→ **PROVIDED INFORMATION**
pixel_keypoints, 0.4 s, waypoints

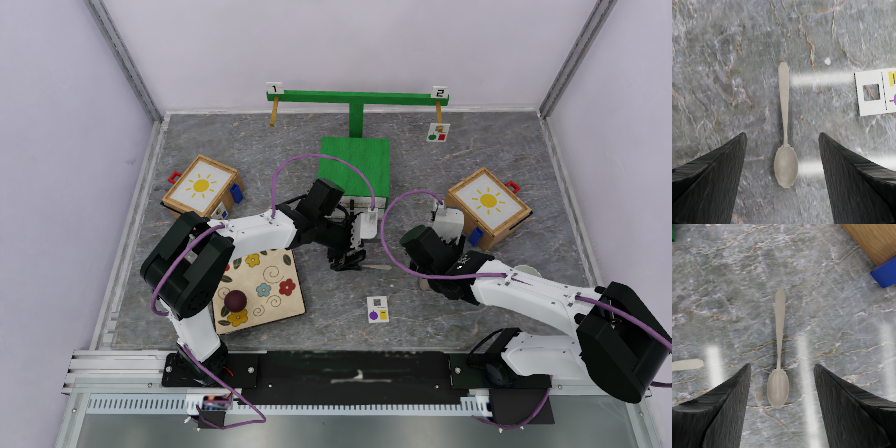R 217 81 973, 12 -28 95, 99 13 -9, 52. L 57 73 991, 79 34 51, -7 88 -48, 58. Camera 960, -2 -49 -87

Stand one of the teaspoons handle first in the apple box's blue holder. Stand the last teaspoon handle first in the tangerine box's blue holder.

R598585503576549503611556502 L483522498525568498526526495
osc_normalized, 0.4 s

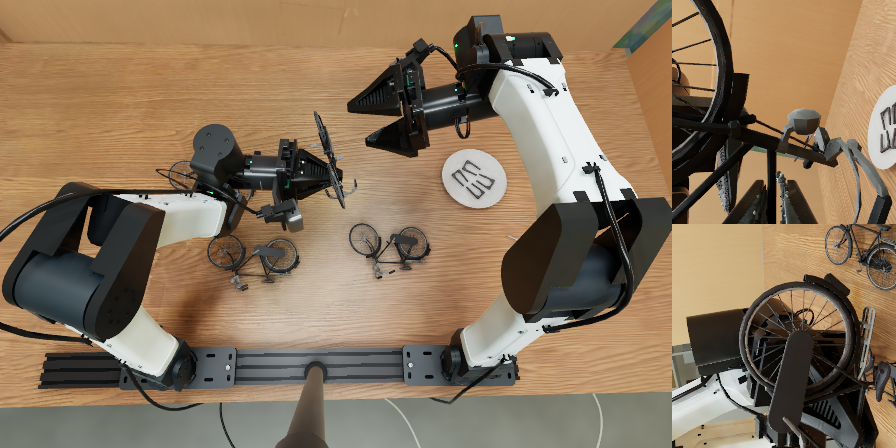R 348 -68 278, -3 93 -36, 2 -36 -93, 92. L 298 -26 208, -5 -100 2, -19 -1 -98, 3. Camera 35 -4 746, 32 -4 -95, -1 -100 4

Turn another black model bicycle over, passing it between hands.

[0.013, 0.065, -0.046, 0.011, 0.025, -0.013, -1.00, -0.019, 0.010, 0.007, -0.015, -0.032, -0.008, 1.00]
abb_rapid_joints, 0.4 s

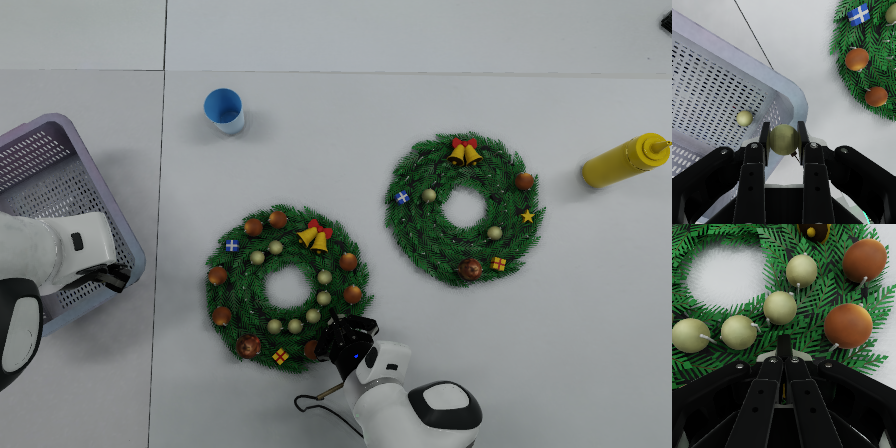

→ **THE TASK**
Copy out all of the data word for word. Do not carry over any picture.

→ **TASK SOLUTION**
pixel_keypoints, 0.4 s, waypoints

R 217 81 973, 12 -28 95, 99 13 -9, 52. L 57 73 991, 79 34 51, -7 88 -48, 58. Camera 960, -2 -49 -87

Stand one of the teaspoons handle first in the apple box's blue holder. Stand the last teaspoon handle first in the tangerine box's blue holder.

R598585503576549503611556502 L483522498525568498526526495
osc_normalized, 0.4 s

R 348 -68 278, -3 93 -36, 2 -36 -93, 92. L 298 -26 208, -5 -100 2, -19 -1 -98, 3. Camera 35 -4 746, 32 -4 -95, -1 -100 4

Turn another black model bicycle over, passing it between hands.

[0.013, 0.065, -0.046, 0.011, 0.025, -0.013, -1.00, -0.019, 0.010, 0.007, -0.015, -0.032, -0.008, 1.00]
abb_rapid_joints, 0.4 s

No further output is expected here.